Kitchen mishap: spilled liquid on marble countertop

const spill_image_response = await ai.models.generateContent({
  model: MODEL_ID,
  contents: [
    google.createPartFromBase64(
      fs.readFileSync(path.join("../assets", "Spatial_understanding_3d", "spill.jpg")).toString("base64"),
      "image/jpeg"
    ),
    'Find the 3D bounding boxes of no more than 10 items, include spill, return a json array with the objects having keys "label" and "box_3d"',
  ],
  config: {
    temperature: 0.5,
  },
});
tslab.display.markdown(spill_image_response.text ?? "");
[
  {"label": "sugar container", "box_3d": [0.21,0.94,0.38,0.4,0.14,0.32,45,-1,-2]},
  {"label": "sugar bowl", "box_3d": [-0.09,0.83,0.13,0.18,0.24,0.18,-63,37,-53]},
  {"label": "spill", "box_3d": [0.28,0.81,-0.03,0.07,0.31,0.29,163,44,86]},
  {"label": "dish towel", "box_3d": [-0.29,0.73,-0.15,0.04,0.35,0.33,149,44,86]}
]
const spill_image_response_code = parseCodeBlock(spill_image_response.text ?? "");
if (spill_image_response_code) {
  const spill_image_boxes: BoundingBox[] = JSON.parse(spill_image_response_code) as BoundingBox[];
  const spill_image_path = path.join("../assets", "Spatial_understanding_3d", "spill.jpg");
  const spill_image_with_boxes = await drawBoundingBoxes(spill_image_path, spill_image_boxes, "red", "32");

  tslab.display.jpeg(new Uint8Array(spill_image_with_boxes));
}

What’s next?

For a more end-to-end example, the code from the Spatial understanding example from Google AI Studio is available on GitHub.
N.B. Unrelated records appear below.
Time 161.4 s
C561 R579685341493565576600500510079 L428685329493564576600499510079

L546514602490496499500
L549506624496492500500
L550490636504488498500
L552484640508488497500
Related to image recognition and reasoning, other than the 2D spatial understanding notebook, Market a jet backpack and Guess the shape examples are worth checking to continue exploring the capabilities of Gemini.

Other Gemini examples are available in the Gemini cookbook. The video understanding, audio streaming and multiple tools examples are in particular worth checking if you are interested in advanced capabilities of the model.